Our bodies experience stress on a daily basis. Sometimes, that stress is good and can help us achieve certain goals in life, especially when they lead to feeling happiness, success or fulfillment. Usually, the stress is short lived and our bodies move out of the adrenaline releasing “fight or flight” state quickly without doing damage to our bodies.
Examples of good stress include:
- Work deadlines
- Giving a presentation or speech
- Taking a test
- Planning a wedding, party, or religious event
When we are exposed to ongoing stress, it gets in the way of our bodies being able to do the things that we want to do everyday. Our bodies remain in the “fight or flight” state for a long time and our bodies aren’t able to have periods of rest in between. When we are in this constant state, certain systems in our bodies – particularly the endocrine, reproductive, and digestive – are unable to return to their normal state and this puts us at risk for further health complications.

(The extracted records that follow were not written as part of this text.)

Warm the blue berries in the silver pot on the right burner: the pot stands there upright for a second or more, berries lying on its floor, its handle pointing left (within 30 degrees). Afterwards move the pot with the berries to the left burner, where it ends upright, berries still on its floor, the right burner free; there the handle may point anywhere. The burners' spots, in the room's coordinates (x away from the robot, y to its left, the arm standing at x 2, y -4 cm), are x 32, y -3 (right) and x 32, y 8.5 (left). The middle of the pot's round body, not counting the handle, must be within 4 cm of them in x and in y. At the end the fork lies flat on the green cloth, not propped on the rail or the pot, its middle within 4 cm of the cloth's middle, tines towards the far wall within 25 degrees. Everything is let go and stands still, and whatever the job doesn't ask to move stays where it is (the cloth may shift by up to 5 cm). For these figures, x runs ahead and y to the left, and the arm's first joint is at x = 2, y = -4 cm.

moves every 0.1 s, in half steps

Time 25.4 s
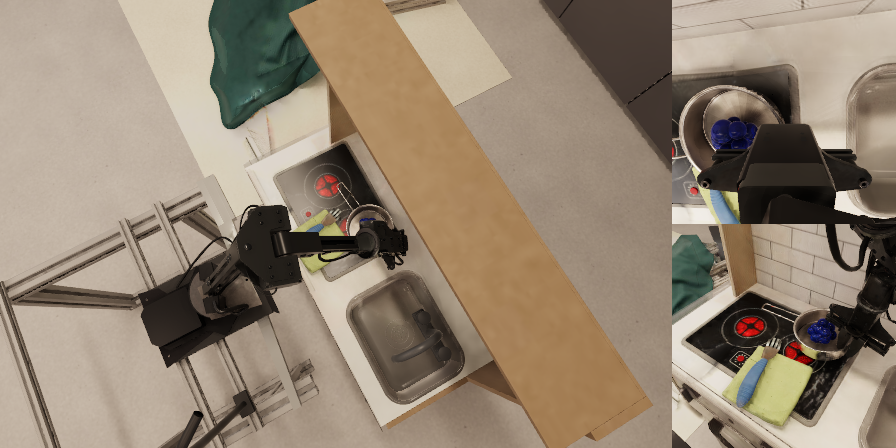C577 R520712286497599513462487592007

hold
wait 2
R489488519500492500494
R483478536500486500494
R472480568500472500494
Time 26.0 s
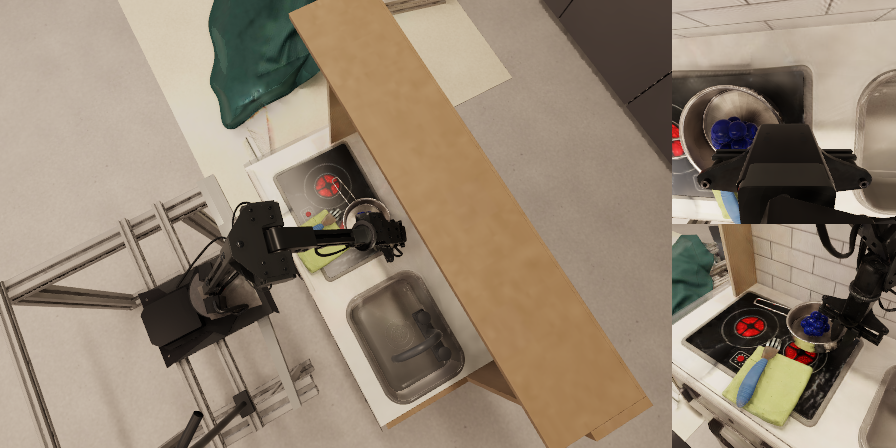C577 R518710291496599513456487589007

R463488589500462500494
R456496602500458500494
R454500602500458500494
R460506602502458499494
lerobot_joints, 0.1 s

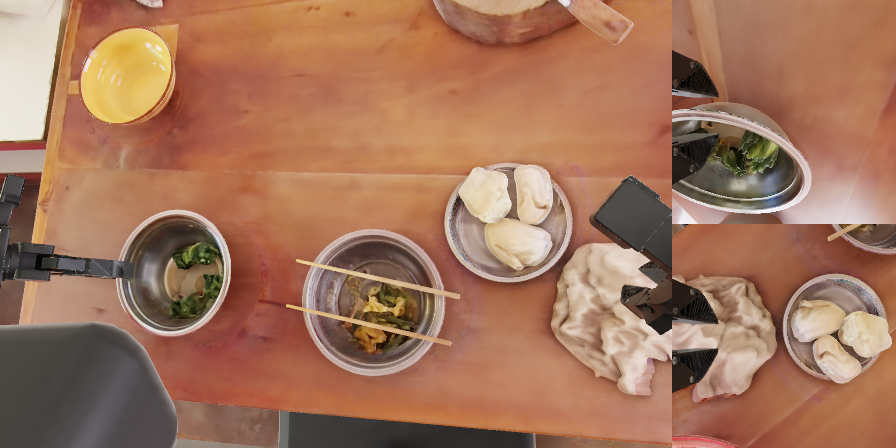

Examples of bad stress include:
- The death of a loved one
- Caring for a family member with ongoing illness or disability
- Repetitive deadlines at work with no breaks in between
- Ongoing relationship challenges
So, how exactly do we decrease our stress?
Tip 1: Focus on the things we can control and accept the things we can’t. As much as we’d like to, we can’t control Chicago rush hour traffic. We also can’t control our boss moving up a deadline or changing expectations at the last minute. Instead, develop strategies for dealing with the stress in the moment. Play your favorite music or listen to a Podcast. Safely make phone calls while waiting in line or sitting in traffic. Make a to-do list of the things you have direct responsibility for and work through the list. This includes delegating when appropriate.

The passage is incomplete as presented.